Dutch PM woos right-wing voters
January 23, 2017Dutch Prime Minister Mark Rutte sought to attract voters away from right-wing lawmaker Geert Wilders, whose anti-immigration party is ahead in the polls ahead of March 15 national elections.
In an open letter published in several newspapers and on his center People's Party for Freedom and Demcoracy (VVD), Rutte presented the VVD as a champion of the status quo and stability. But Rutte also sought to address the concerns of voters drawn by Wilders and his Party for Freedom (PVV), known for its stances against migration, the EU and Islam.
"Those people who refuse to adapt, and criticize our values" should "act normally or leave," Rutte wrote. He said he understood how "people think: 'if you so fundamentally reject this country then I'd prefer it if you leave.'"

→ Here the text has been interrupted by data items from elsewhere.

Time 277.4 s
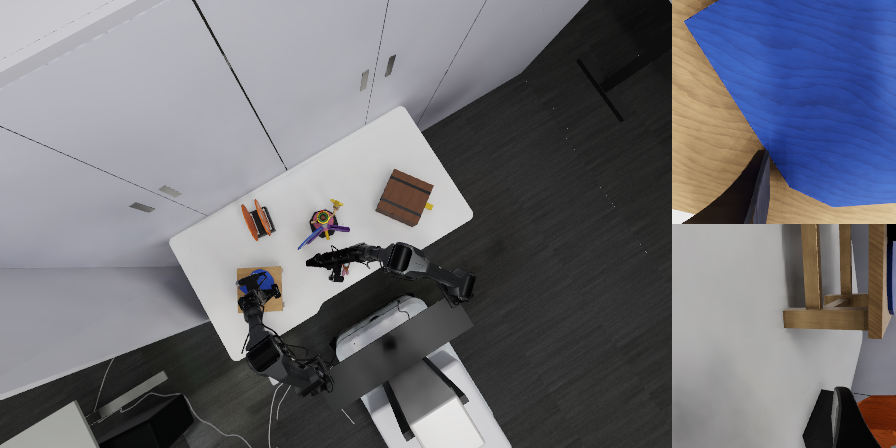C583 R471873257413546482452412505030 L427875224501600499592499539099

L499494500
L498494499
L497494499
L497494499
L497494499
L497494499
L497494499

"In fact I have that feeling, too," he said, citing examples of such anti-social behavior like "harassing homosexuals, jeering at women in short skirts and labeling ordinary Dutch people as racists."
But without mentioning Wilders or his PVV, Rutte wrote that "the solution is not to lump everyone in the same bag, to insult or expel whole groups from our country."
Rutte's letter, directed at the "silent majority," also drew attention to "abnormal" behavior in other areas - from littering in public to abusing officials like train conductors or simply loitering in large groups.
Wilders's PVV to become strongest single party?
Wilders has called for banning the Quran, closing mosques, stopping immigration and withdrawing the Netherlands from the EU. A court convicted Wilders last month of insulting and inciting discrimination against Moroccans. He is appealing the conviction.
Polls give Wilders a shrinking but substantial lead over Rutte, who has headed two coalition governments and steered the country's economy through the eurozone crisis. In a boost to Rutte, last week the state statistics office announced unemployment the biggest drop in unemployment in a decade. But as elsewhere in Europe, an influx of immigrants to the continent has boosted populist parties.
On Monday, Wilders called Rutte "the man of open borders, the asylum tsunami, mass immigration, Islamization, lies and deception."
Even if Wilders' party comes ahead in the March elections, he is not projected to win an outright majority. All the major mainstream parties have said they would not form a coalition government with the PVV.
The most likely scenario is a coalition government led by Rutte with as many as five parties and Wilders' PVV leading the opposition in parliament.
The vote in the Netherlands is being watched closely ahead of presidential elections in France in April and national elections in Germany in September, with anti-immigration and populist parties looking to change the political landscape.
They have been given a boost by the Brexit vote and US President Donald Trump's election. Joining populist leaders from France, Germany, Austria and Italy over the weekend, Wilders said this year would be "the year of the people ... the year of liberation, the year of the patriotic spring."